The fact that The Gyre is completely powered by renewable sources means that the structure can be a completely independently-functioning base. In addition to using vertical axis wind turbines, electrical energy would be collected by solar means. Rainwater is harvested in the inner vortex and gravity fed to the water purification system at the base of the Gyre.
Meanwhile, underwater nacelles function both as tidal generators when the structure is anchored and as thrusters for propulsion when Gyre is under way.
That's right, it would be able to move. The design of the structure would allow it to manage undersea pressures and stresses by virtue of its shape.

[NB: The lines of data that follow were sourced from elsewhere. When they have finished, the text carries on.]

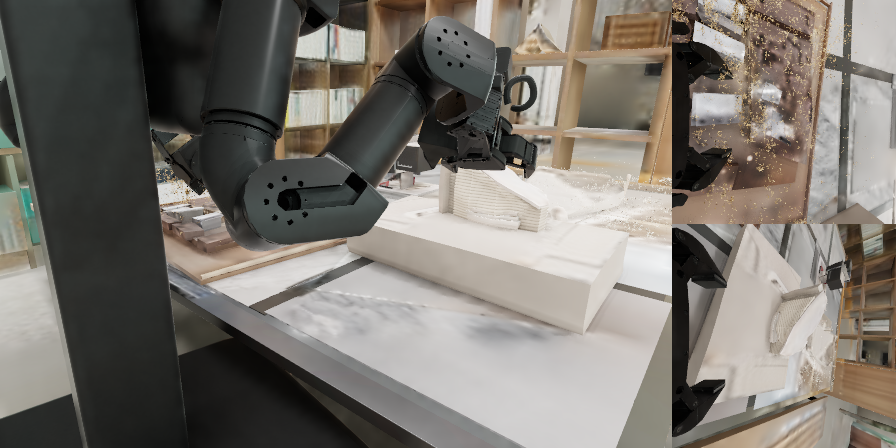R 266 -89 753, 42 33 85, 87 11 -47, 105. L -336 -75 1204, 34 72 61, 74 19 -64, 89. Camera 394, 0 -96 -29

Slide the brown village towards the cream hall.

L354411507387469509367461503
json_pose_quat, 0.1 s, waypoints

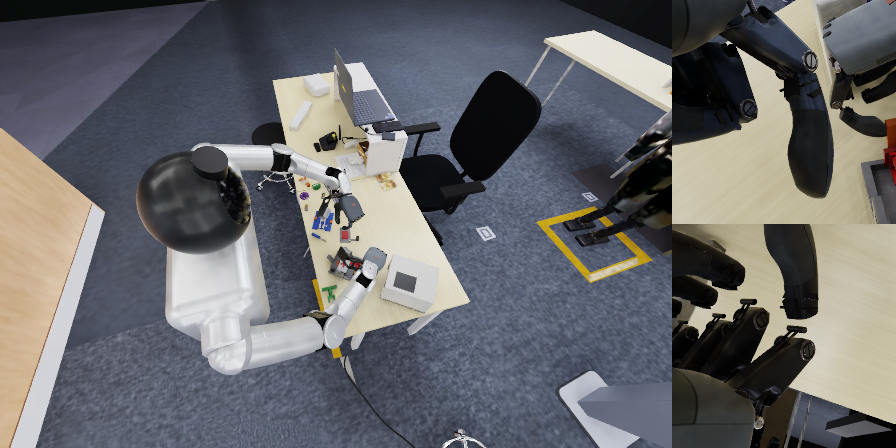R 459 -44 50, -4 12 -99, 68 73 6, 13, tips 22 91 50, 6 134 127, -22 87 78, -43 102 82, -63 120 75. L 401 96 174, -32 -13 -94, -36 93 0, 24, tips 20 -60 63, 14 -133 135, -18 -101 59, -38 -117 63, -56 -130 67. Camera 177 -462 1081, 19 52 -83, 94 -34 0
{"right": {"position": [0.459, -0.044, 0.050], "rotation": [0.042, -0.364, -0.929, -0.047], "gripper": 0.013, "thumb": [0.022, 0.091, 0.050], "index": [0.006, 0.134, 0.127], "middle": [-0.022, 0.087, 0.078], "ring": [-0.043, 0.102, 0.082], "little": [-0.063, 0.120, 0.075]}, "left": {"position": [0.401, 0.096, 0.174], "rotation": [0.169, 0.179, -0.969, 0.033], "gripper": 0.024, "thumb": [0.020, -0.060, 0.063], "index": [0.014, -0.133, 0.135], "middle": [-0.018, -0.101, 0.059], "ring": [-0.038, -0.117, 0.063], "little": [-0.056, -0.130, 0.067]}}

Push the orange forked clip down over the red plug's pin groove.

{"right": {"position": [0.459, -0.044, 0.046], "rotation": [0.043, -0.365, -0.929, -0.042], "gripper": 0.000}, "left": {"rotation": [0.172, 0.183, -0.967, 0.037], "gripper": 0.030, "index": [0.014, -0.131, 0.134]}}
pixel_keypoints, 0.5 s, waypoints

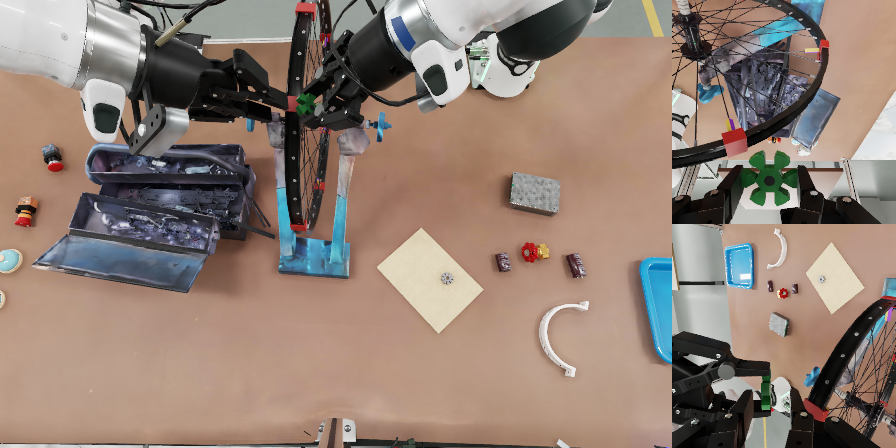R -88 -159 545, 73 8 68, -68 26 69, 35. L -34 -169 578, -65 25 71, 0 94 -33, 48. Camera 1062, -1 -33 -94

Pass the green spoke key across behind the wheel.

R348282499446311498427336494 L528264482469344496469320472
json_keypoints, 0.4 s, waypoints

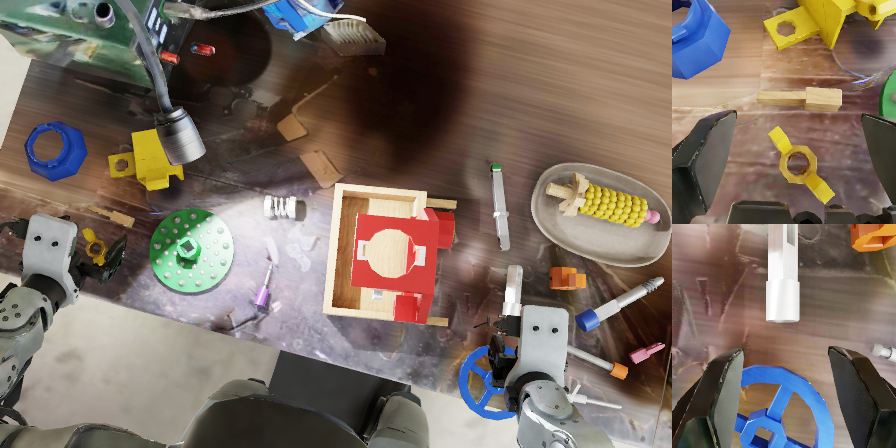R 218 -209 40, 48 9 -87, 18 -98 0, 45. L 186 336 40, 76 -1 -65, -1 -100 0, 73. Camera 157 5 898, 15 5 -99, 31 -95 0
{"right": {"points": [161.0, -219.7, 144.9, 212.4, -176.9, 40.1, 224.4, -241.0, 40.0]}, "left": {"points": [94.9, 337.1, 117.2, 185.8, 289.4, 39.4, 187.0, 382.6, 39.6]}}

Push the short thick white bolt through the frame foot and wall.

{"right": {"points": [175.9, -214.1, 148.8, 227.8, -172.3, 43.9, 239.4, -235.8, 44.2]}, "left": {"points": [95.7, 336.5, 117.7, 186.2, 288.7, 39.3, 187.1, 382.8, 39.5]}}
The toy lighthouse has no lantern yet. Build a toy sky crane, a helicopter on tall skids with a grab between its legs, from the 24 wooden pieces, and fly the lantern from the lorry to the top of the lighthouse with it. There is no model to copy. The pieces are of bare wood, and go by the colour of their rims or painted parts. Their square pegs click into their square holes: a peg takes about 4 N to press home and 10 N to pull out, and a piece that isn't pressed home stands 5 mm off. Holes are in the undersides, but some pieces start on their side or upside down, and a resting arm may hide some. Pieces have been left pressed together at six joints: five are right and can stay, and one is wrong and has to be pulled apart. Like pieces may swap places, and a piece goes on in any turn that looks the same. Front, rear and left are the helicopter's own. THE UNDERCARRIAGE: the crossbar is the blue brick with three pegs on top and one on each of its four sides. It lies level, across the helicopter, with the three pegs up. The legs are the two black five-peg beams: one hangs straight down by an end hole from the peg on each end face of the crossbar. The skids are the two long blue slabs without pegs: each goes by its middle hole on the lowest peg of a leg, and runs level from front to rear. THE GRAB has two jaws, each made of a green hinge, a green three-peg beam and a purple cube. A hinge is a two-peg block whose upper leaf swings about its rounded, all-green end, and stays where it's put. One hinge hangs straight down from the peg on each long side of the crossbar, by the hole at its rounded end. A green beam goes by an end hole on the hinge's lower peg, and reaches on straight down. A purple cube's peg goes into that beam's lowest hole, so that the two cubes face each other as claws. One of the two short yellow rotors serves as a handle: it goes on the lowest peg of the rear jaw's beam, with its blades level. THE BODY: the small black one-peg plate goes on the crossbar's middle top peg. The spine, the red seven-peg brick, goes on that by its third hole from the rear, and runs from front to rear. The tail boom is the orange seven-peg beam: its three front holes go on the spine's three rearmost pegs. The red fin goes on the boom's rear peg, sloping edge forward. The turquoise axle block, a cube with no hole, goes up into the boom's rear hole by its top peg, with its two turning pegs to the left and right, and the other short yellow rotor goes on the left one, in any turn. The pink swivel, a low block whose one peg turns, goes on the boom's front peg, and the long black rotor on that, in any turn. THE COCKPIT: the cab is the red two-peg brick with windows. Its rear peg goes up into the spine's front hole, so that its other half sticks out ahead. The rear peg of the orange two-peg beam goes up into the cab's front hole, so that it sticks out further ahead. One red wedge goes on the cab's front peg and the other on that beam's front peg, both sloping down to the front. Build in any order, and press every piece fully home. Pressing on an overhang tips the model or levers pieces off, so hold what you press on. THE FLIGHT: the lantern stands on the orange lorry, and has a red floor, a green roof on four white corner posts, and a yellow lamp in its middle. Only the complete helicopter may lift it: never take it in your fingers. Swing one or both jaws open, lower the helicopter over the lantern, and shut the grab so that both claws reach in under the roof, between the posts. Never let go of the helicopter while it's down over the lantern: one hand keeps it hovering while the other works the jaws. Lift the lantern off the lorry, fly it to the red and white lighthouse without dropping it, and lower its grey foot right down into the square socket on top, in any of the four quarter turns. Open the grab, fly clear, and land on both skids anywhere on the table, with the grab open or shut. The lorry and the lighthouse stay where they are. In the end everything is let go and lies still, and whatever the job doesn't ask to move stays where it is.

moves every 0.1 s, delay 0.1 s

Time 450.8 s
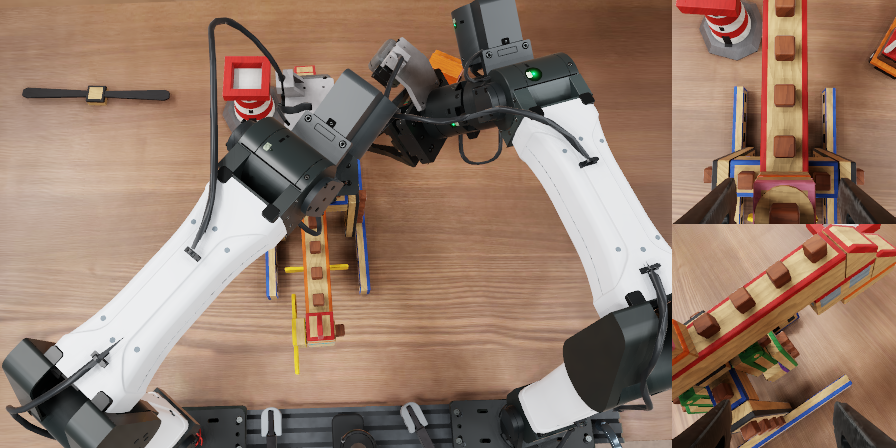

The main 'skyscraper' section would go down to a depth of 400 metres (1,312 ft) and would be about the same height as the Empire State Building. Its interior would start at approximately 30,000 sq meters of space with each floor down getting progressively smaller, down to 600 sq meters. The total floor area of the entire structure is 212,000 sq.meters, or roughly 40 football fields.
Above the waves, the structure would boast four arms extending out from the center spire. Each arm would be 1.25 km in length and act to buoy the structure as well as create a safe inner harbor and port large enough to accommodate the world’s largest ships.
So a peek at the city of the future or merely an oceanographer's dream lab like proposed SeaOrbiter?